Israeli startup M@in.net and PPL Electric Utilities Corporation, the electric delivery subsidiary of Pennsylvania power company
(NYSE:PPL), said today they intend to expand a trial project in providing fast Internet service over power lines.
The project is based on technology developed by M@in.net, a subsidiary of
Noga Technologies (TASE:
), which has been having troubles due to the collapse of its parent company,
Noga Electrotechnika (TASE:
The two companies say they will be conducting a feasibility study on the electricity grid of PPL Electric Utilities, using Main.net's PLUS technology, which transfers data signals over electric power lines.
The two companies said that after the successful completion of the first-stage pilot in Pennsylvania, PPL is moving onto a wider phase, designed to judge the commercial feasibility of the venture. PPL intends to offer fast Internet service without need for any special installations.

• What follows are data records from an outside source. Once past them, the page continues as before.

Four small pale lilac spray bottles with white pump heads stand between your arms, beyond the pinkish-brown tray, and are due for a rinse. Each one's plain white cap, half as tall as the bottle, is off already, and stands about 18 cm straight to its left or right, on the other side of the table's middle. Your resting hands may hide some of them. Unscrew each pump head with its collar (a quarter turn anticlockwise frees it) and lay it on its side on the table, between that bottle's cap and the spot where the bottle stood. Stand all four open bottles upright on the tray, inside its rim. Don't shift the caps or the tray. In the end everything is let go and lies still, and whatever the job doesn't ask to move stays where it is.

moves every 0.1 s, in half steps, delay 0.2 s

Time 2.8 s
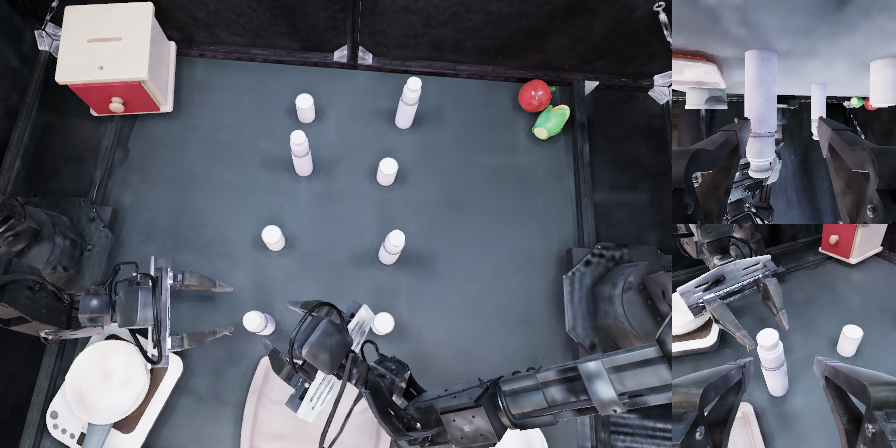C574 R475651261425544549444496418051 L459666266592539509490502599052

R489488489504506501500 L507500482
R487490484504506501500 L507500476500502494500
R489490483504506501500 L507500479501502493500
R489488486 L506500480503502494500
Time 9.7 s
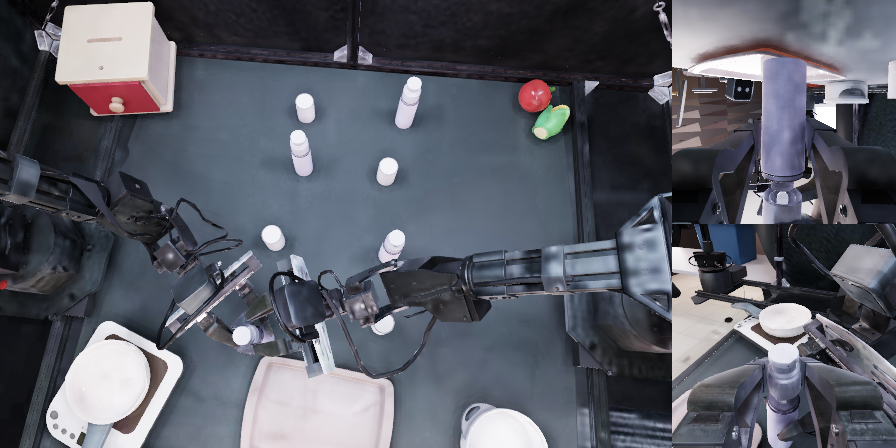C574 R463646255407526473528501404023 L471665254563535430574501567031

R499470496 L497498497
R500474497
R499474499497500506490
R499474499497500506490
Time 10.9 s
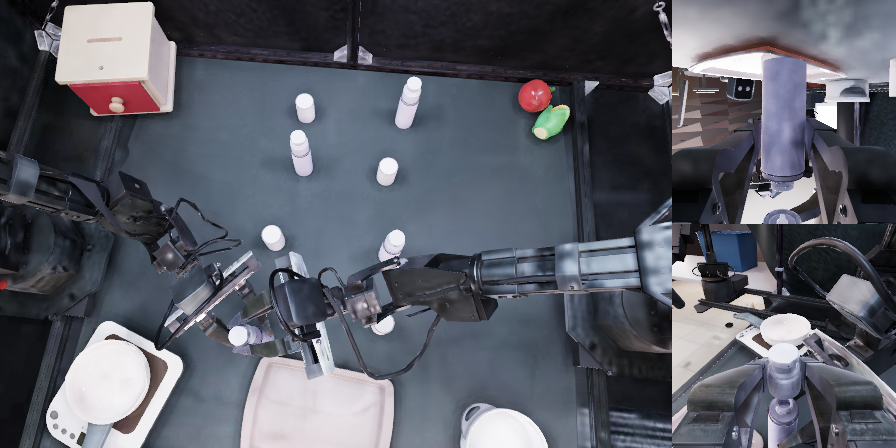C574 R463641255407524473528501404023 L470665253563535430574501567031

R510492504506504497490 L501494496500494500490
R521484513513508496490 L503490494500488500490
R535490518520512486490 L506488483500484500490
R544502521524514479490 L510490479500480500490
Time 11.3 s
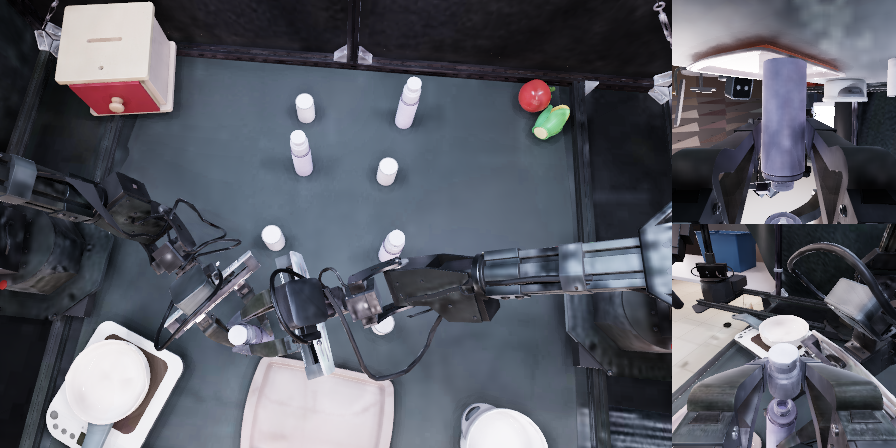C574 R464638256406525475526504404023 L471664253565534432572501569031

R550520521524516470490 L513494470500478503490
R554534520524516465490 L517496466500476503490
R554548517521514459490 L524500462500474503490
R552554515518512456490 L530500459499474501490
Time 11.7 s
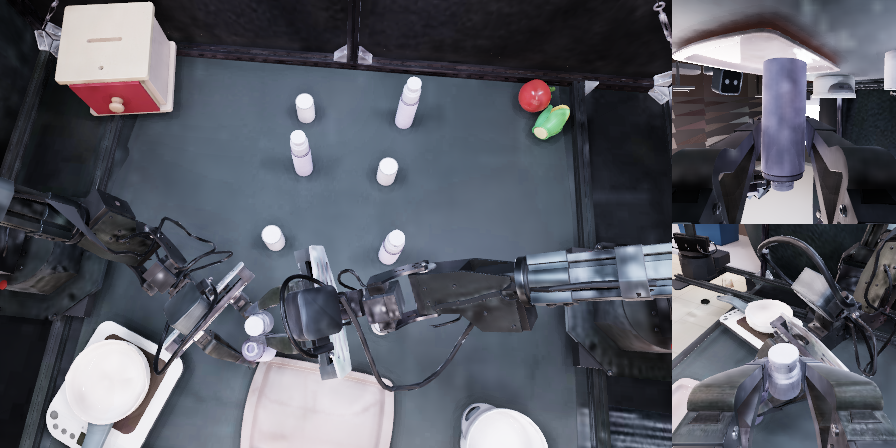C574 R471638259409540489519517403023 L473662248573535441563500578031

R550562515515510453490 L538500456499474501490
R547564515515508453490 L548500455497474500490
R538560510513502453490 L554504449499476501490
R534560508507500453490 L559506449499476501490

Like many power utilities, PPL has been looking to improve its operational efficiency through new technologies.
"We are undertaking the feasibility study to better understand this emerging technology," said Michael E. Bray, president of PPL Electric Utilities. "PLC technology, using Main.net's PLUS system solution, has the potential to improve our business operations and revolutionize the delivery of information from the Internet."
"Main.net's PLC technology can turn the electric distribution grid into a communication gateway providing home owners with unsurpassed broadband communication flexibility," said Joseph Marsilii, president and chief executive of Reston, Virginia-based M@in.net - Power Line Communications, M@in.net's U.S. subsidiary.
M@in.net estimates that within four years, more than 40% of America's households will be hooked up to fast Internet over broadband. Its system is specially adapted to the American power system, and enables link-up from any power point in the home.